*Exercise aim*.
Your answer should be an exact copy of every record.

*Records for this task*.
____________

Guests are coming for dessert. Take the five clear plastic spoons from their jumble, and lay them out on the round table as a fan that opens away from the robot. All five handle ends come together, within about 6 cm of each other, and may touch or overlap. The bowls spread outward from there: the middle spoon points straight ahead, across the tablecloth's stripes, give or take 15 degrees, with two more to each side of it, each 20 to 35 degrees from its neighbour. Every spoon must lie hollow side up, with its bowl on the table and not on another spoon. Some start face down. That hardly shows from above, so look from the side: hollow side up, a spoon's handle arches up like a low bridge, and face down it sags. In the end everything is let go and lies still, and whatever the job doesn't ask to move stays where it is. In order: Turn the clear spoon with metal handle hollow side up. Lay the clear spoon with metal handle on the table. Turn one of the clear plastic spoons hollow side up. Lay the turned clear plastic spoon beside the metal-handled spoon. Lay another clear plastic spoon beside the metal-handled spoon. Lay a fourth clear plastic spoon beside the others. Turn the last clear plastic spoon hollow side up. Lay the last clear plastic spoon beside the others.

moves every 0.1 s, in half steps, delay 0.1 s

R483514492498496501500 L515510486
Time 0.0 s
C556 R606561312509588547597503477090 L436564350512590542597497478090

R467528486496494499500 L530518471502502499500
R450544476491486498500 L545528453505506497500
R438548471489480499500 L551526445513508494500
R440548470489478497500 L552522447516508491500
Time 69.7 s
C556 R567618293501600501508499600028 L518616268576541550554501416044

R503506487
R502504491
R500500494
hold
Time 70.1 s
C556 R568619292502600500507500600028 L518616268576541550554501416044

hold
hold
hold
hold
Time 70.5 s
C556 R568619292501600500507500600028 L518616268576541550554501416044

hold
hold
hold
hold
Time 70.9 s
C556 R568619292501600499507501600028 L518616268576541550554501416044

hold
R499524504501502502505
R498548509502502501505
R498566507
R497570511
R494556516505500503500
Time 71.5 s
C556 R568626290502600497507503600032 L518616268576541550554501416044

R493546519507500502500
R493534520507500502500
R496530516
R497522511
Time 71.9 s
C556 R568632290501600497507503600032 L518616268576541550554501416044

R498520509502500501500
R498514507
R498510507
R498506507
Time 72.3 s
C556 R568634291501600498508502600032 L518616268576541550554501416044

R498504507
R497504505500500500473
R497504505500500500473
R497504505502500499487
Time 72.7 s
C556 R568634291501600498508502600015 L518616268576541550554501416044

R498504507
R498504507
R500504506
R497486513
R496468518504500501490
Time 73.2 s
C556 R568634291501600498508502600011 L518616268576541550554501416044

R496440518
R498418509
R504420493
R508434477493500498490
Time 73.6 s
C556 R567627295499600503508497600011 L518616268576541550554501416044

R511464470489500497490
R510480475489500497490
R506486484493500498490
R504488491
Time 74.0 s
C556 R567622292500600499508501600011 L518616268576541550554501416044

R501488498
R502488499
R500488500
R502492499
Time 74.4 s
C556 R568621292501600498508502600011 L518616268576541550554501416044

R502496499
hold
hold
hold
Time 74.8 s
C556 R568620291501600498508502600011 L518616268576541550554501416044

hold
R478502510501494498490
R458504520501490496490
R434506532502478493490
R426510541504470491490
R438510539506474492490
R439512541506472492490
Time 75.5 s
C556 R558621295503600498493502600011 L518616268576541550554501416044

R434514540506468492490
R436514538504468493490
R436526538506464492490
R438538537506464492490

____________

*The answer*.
Guests are coming for dessert. Take the five clear plastic spoons from their jumble, and lay them out on the round table as a fan that opens away from the robot. All five handle ends come together, within about 6 cm of each other, and may touch or overlap. The bowls spread outward from there: the middle spoon points straight ahead, across the tablecloth's stripes, give or take 15 degrees, with two more to each side of it, each 20 to 35 degrees from its neighbour. Every spoon must lie hollow side up, with its bowl on the table and not on another spoon. Some start face down. That hardly shows from above, so look from the side: hollow side up, a spoon's handle arches up like a low bridge, and face down it sags. In the end everything is let go and lies still, and whatever the job doesn't ask to move stays where it is. In order: Turn the clear spoon with metal handle hollow side up. Lay the clear spoon with metal handle on the table. Turn one of the clear plastic spoons hollow side up. Lay the turned clear plastic spoon beside the metal-handled spoon. Lay another clear plastic spoon beside the metal-handled spoon. Lay a fourth clear plastic spoon beside the others. Turn the last clear plastic spoon hollow side up. Lay the last clear plastic spoon beside the others.

moves every 0.1 s, in half steps, delay 0.1 s

R483514492498496501500 L515510486
Time 0.0 s
C556 R606561312509588547597503477090 L436564350512590542597497478090

R467528486496494499500 L530518471502502499500
R450544476491486498500 L545528453505506497500
R438548471489480499500 L551526445513508494500
R440548470489478497500 L552522447516508491500
Time 69.7 s
C556 R567618293501600501508499600028 L518616268576541550554501416044

R503506487
R502504491
R500500494
hold
Time 70.1 s
C556 R568619292502600500507500600028 L518616268576541550554501416044

hold
hold
hold
hold
Time 70.5 s
C556 R568619292501600500507500600028 L518616268576541550554501416044

hold
hold
hold
hold
Time 70.9 s
C556 R568619292501600499507501600028 L518616268576541550554501416044

hold
R499524504501502502505
R498548509502502501505
R498566507
R497570511
R494556516505500503500
Time 71.5 s
C556 R568626290502600497507503600032 L518616268576541550554501416044

R493546519507500502500
R493534520507500502500
R496530516
R497522511
Time 71.9 s
C556 R568632290501600497507503600032 L518616268576541550554501416044

R498520509502500501500
R498514507
R498510507
R498506507
Time 72.3 s
C556 R568634291501600498508502600032 L518616268576541550554501416044

R498504507
R497504505500500500473
R497504505500500500473
R497504505502500499487
Time 72.7 s
C556 R568634291501600498508502600015 L518616268576541550554501416044

R498504507
R498504507
R500504506
R497486513
R496468518504500501490
Time 73.2 s
C556 R568634291501600498508502600011 L518616268576541550554501416044

R496440518
R498418509
R504420493
R508434477493500498490
Time 73.6 s
C556 R567627295499600503508497600011 L518616268576541550554501416044

R511464470489500497490
R510480475489500497490
R506486484493500498490
R504488491
Time 74.0 s
C556 R567622292500600499508501600011 L518616268576541550554501416044

R501488498
R502488499
R500488500
R502492499
Time 74.4 s
C556 R568621292501600498508502600011 L518616268576541550554501416044

R502496499
hold
hold
hold
Time 74.8 s
C556 R568620291501600498508502600011 L518616268576541550554501416044

hold
R478502510501494498490
R458504520501490496490
R434506532502478493490
R426510541504470491490
R438510539506474492490
R439512541506472492490
Time 75.5 s
C556 R558621295503600498493502600011 L518616268576541550554501416044

R434514540506468492490
R436514538504468493490
R436526538506464492490
R438538537506464492490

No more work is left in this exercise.